I’m so sorry to have to say this but she’s really just being disrespectful and disregarding your real life obligations. She’s taking advantage of you, emotionally. It’s time to have a heart to heart and set your boundary: if she’s going to continue to guilt you for living your normal life then you will not be able to continue the relationship/connection. Her behavior is abusive, manipulative, disrespectful, and degrading to you as a person. She knows exactly what she is doing to you. She’s treating you like you’re only really good for making her feel loved/cherished/prioritized and that you’re otherwise nothing, living an unimportant life doing unimportant things outside of her “needs”.

Seriously, this is abuse. I’m so sorry. This is what abuse looks like in this community. This is one of the common ways a Little abuses Caregivers.
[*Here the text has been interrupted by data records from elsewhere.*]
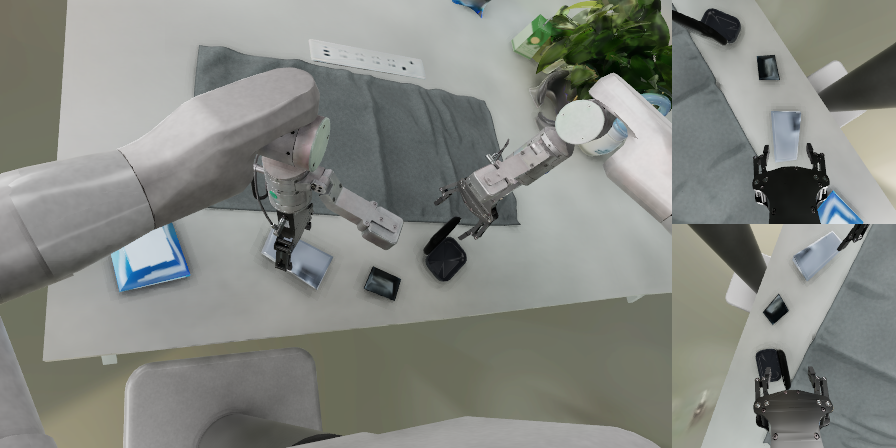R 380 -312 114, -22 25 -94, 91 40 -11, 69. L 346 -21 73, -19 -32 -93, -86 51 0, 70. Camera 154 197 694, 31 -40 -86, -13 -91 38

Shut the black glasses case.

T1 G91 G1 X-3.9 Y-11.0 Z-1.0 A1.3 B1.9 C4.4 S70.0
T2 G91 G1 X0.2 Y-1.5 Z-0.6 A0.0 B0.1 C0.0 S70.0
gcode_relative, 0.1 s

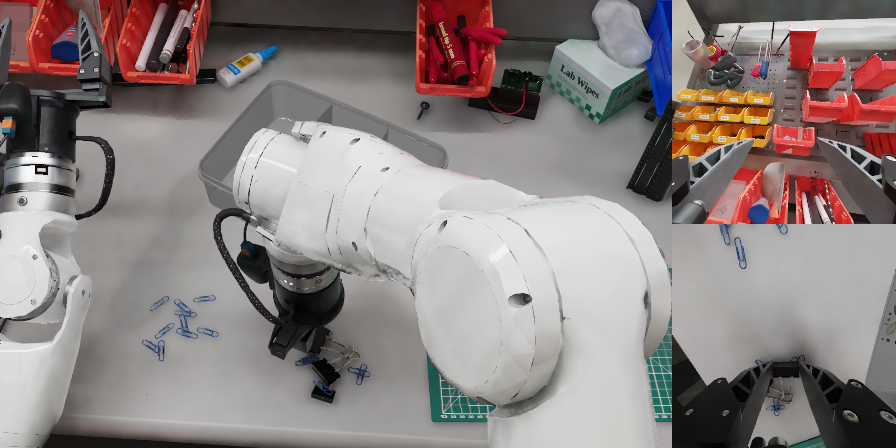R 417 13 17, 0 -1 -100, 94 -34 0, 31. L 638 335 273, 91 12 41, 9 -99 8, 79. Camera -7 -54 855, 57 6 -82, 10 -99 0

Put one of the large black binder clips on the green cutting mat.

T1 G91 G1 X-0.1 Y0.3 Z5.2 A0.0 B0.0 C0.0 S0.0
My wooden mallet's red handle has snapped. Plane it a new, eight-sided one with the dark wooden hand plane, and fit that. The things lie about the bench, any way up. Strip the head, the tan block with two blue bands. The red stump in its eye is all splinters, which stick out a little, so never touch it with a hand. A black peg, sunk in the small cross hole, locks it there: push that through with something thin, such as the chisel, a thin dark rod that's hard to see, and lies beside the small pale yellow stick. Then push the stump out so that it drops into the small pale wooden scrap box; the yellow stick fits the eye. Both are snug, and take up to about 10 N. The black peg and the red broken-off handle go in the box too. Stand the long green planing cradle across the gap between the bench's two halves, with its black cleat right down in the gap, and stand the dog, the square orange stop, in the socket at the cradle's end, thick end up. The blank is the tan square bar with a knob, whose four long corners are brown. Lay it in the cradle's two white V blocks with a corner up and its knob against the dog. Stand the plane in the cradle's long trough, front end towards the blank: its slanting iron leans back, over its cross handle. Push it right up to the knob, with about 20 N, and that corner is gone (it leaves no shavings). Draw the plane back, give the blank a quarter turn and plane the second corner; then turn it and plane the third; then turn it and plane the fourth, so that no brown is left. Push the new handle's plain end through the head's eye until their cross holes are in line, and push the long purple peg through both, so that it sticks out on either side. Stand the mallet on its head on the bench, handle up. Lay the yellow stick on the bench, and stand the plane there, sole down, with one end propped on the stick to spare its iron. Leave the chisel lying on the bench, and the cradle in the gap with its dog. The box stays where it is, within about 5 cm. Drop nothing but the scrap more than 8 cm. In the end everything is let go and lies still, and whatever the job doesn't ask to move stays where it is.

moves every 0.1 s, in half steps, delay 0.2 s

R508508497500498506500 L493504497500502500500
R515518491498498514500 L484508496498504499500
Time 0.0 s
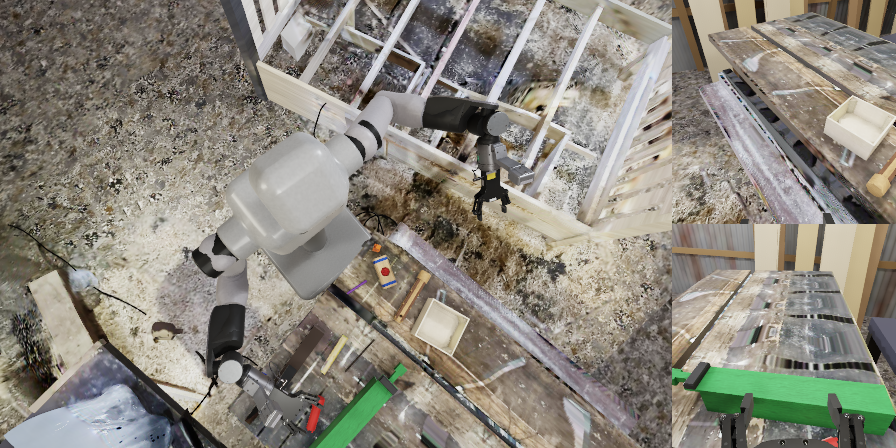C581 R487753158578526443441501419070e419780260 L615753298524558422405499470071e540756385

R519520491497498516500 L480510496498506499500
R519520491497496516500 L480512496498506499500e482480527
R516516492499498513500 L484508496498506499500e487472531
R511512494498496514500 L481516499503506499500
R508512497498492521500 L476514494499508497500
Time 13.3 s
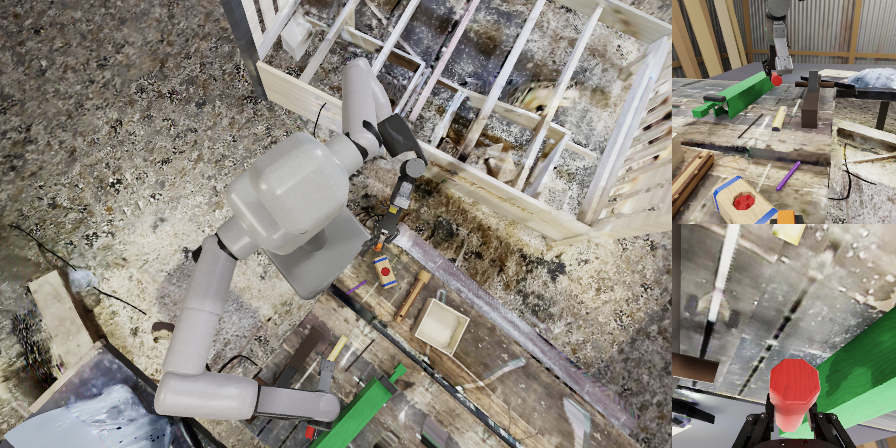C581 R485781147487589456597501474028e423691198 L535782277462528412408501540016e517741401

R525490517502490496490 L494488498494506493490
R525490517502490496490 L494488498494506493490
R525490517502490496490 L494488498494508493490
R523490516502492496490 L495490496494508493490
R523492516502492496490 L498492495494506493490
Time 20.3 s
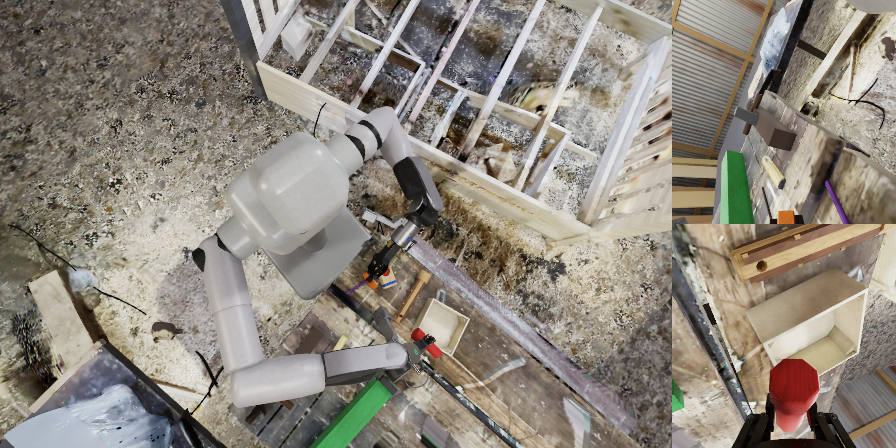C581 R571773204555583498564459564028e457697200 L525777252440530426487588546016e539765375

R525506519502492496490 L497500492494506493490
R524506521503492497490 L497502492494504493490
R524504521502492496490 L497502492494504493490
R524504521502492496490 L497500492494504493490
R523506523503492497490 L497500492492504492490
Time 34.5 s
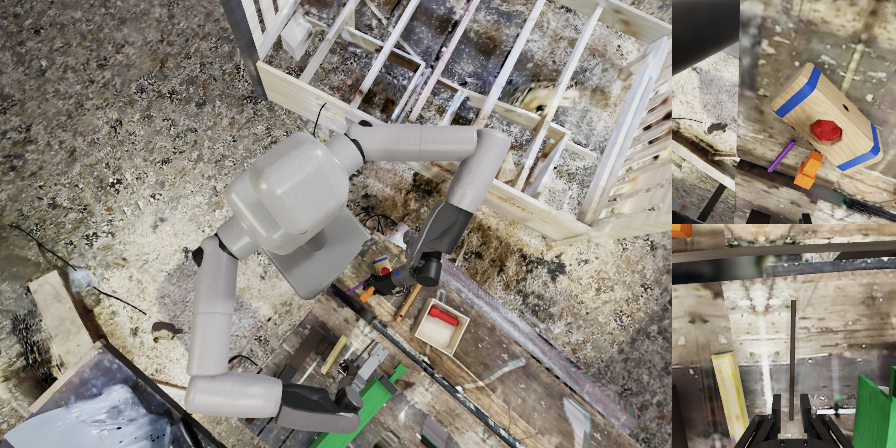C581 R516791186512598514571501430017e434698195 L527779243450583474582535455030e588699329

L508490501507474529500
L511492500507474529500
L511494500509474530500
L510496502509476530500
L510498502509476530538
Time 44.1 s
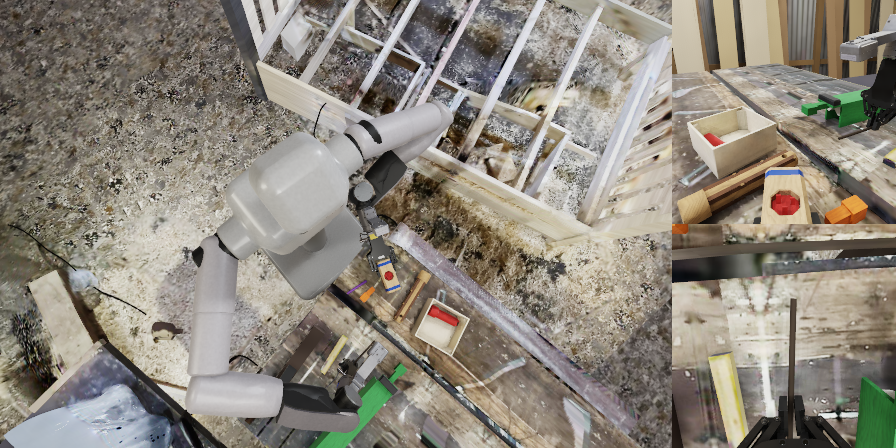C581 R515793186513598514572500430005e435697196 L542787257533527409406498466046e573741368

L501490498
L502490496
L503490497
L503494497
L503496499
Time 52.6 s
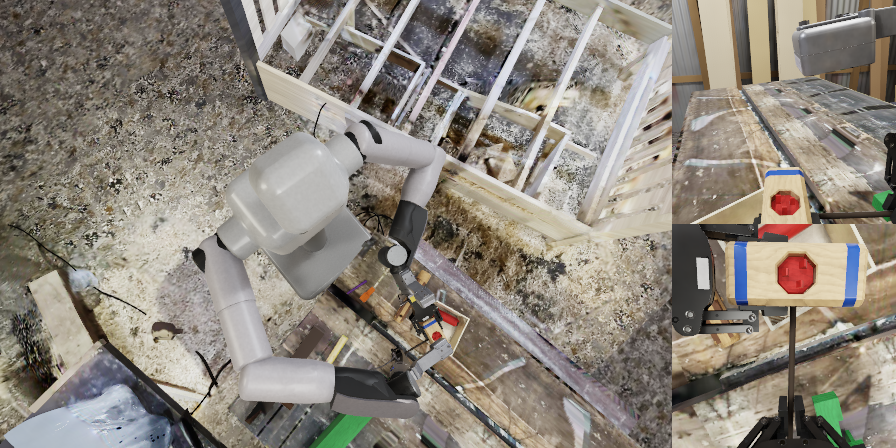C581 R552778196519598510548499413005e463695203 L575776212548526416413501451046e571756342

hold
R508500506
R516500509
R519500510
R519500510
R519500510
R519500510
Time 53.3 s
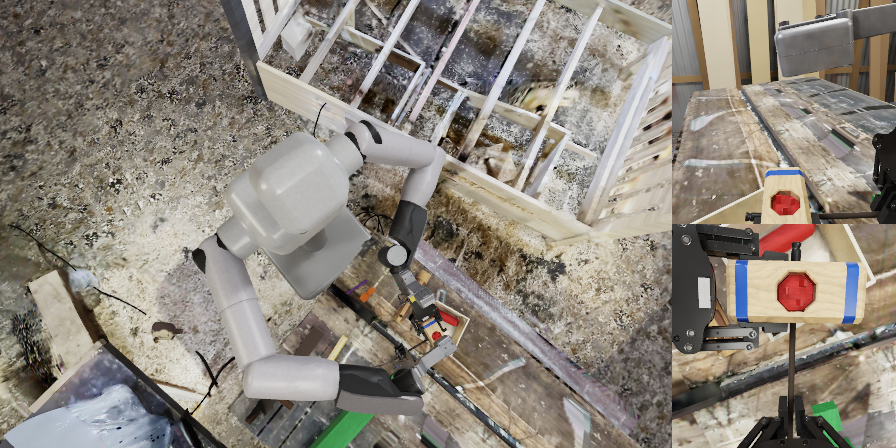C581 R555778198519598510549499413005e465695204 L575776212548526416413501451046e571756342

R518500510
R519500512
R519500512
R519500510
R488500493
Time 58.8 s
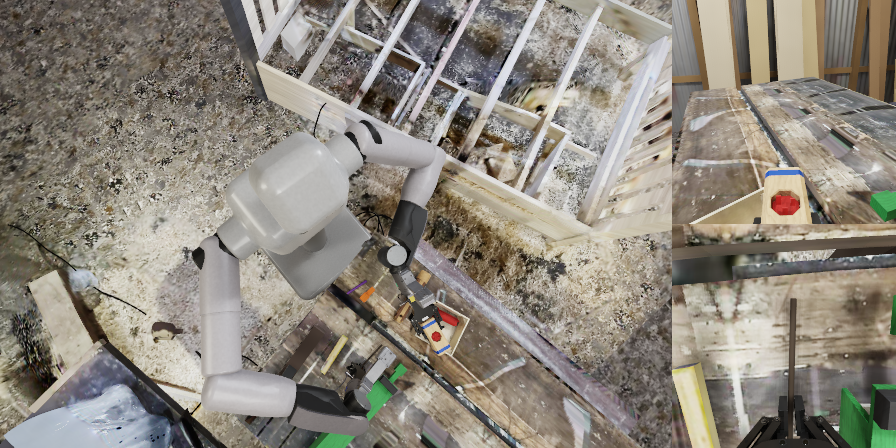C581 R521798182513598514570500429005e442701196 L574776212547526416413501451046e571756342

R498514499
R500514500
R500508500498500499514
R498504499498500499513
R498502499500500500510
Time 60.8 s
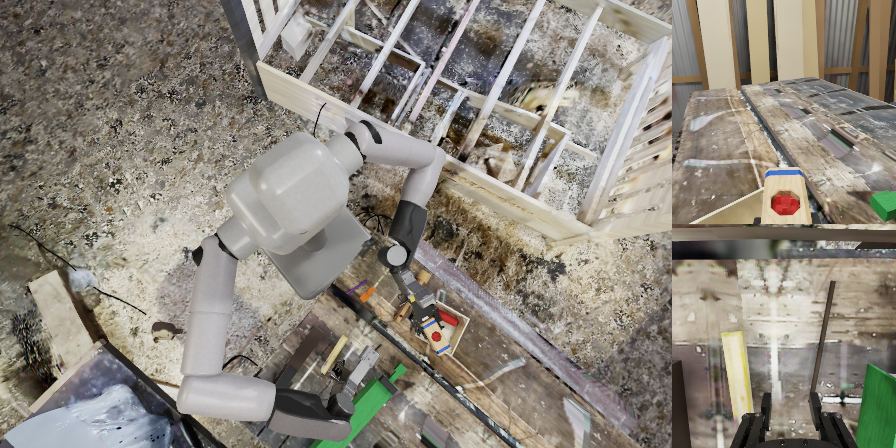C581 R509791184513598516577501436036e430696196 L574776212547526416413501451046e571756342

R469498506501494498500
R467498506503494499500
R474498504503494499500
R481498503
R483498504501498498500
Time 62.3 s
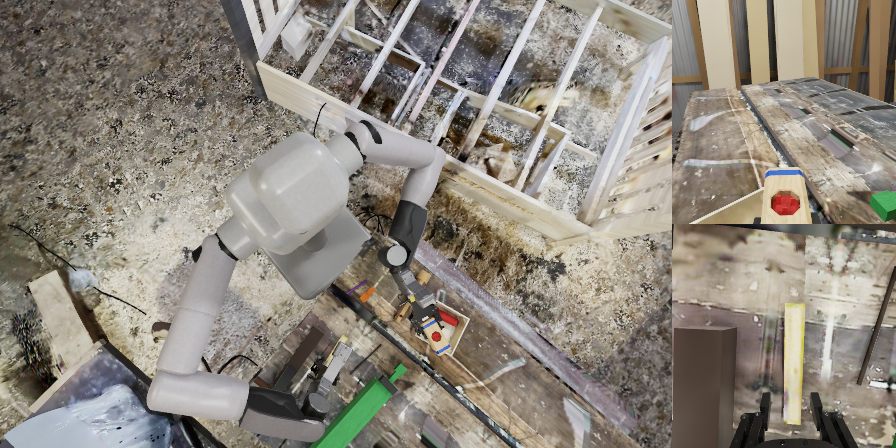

Littles abuse Caregivers a lot, unfortunately, and many learn guilting and gaslighting techniques to get away with it.

She is NOT a child.

She does NOT become a child.

You know, if you think about it for a minute, even the parents of actual, real children don’t tolerate tantrums to the point of jeopardizing their careers. What is she really doing here, right? This isn’t how children actually behave. This is how she thinks children behave.

If she firmly claims she does mentally transform then she is NOT a Little. She has a rare mental health condition that requires licensed professionals. You would never be able to actually help her with that real condition. Pretending she is actually a child and that you’re her parent does not help the people with that condition. If you care about her then send her to licensed professionals for the real help she actually does need. Sometimes loving someone means making really hard choices for their betterment, even when it hurts us to have to make that choice.

Realistically though, you and I both know she’s probably not really suffering from the rare mental health condition and she’s just really caught up in the excitement of feeling so cherished by you. She just needs to respect you just as you do her. If she refuses then there is seriously no reason to keep her in your life, you deserve to feel special too.
#60626
This is some serious emotional manipulation.

They don't want to regress without you around? Okay, they can stay big until you have free time.

Saying "it never works out I don't want to do it anymore" is them just trying to guilt-trip you. They want you to feel so bad about not being there when they wanted you that you drop everything immediately next time.

This is red flag upon red flag. I'm sure they have many lovely qualities, but this is something you cannot fix. They are an adult who needs to understand that you, also, are an adult, with a life outside of them. Y'all need to have a serious talk once they've calmed down.